‹ La Robe brodée d'argentChapitre 27 sur 46 · XXVI

XXVI

C'est la vieille de Noël, et Hervé compte joyeusement les jours, le docteur lui ayant promis de le laisser sortir dès que la température serait assez douce. Il a repris sa place dans l'atelier, rangé par sa fille. Il a émis quelques critiques, et formulé des approbations. Il lui apprend, maintenant, à mettre en lumière tels objets de prix, à grouper les oeuvres qui se font valoir, à agencer les effets de lumière et de couleur. Il l'initie à l'art, non en émettant devant elle des théories ou en lui donnant des leçons, mais inconsciemment, sans y songer, par un mot, un geste, une appréciation. Il lui indique ce qu'elle doit voir dans les églises, se réservant de la conduire dans les musées. Et, comme il connaît Venise à fond, il l'envoie en gondole dans tel canal étroit où il y a un vieux palais gothique, où un jardin met une note rare et gaie dans ces amas de marbre, où des touffes de cactus ou des bouquets de laurier produisent un effet étrangement pittoresque. Il lui décrit chaque palais du Canal Grande, lui conte leur histoire. Ainsi, quand elle sort, les récits ou les descriptions de son père ont tout animé pour elle, et elle s'initie rapidement à ces impressions tellement spéciales à Venise.

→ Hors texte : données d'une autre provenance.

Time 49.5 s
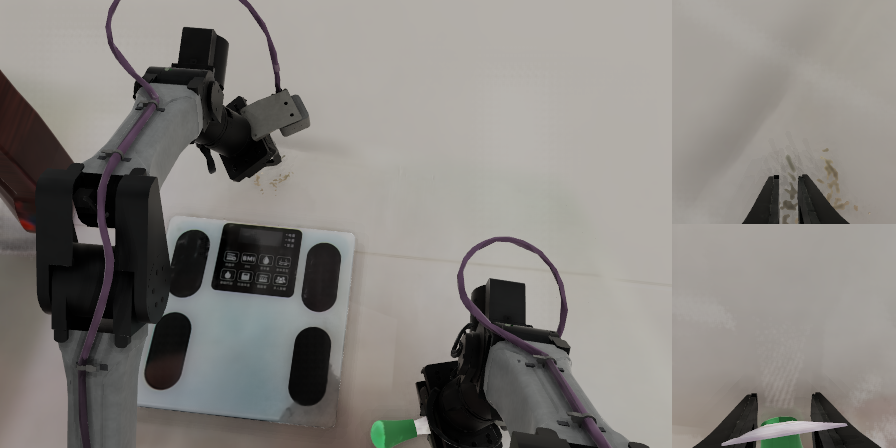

Et cependant, une note de vie manque à tout cela, pour elle. Ses admirations, ses sensations d'art, elle ne peut les échanger. Elle est toujours seule, et elle sent que, si artiste que soit son père, elle n'est pas en communion complète avec lui, parce qu'il a, lui, un côté technique qui lui fait défaut, à elle. Il peut s'enthousiasmer pour la note plastique, pour le savoir-faire, pour la partie matérielle de l'art. Elle est, elle, une primitive, tout sentiment, et il faut que l'art la touche et lui parle à l'âme. Elle a, en outre, quelquefois vaguement souffert de constater chez son père quelque chose de léger, d'un peu sceptique. Il ne la comprend pas toujours: peut-être après si longtemps, a-t-il oublié l'âme bretonne. D'ailleurs, elle a vainement essayé de fondre leurs deux passés, de faire revivre cette longue durée de leurs existences qu'ils ne connaissent pas. Hervé a peur de souffrir, fut-ce de l'évocation des choses évanouies; il ne désire pas ranimer les cendres des chagrins disparus, et, content de voir près de lui cette fille tendre et attentive dont la beauté réjouit son oeil d'artiste, dont les soins lui rendent un confort oublié, il ne ressent aucune curiosité au sujet des années qu'elle a passées loin de lui, ni des impressions naïves d'une jeunesse écoulée dans un milieu rustique.

Ses amis ont repris le chemin de son atelier. Ils sont, pour la plupart, d'un certain âge et cosmopolites. Il s'anime facilement, comme les gens nerveux, et justifie sa réputation de causeur brillant. Les Français qui se piquent d'art ne manquent pas de venir le voir. Les Italiens aiment son enthousiasme pour leur pays, et l'oeuvre que ce pays lui a en grande partie inspirée. Les Américains paient très cher ses études du Canal Grande et de la Giudeca. On fume chez lui de bons cigares, on boit du café et de la limonade, et Léna se sent de plus en plus étrangère à ce milieu de touristes ou de cosmopolites, où son père lui apparaît sous un jour nouveau.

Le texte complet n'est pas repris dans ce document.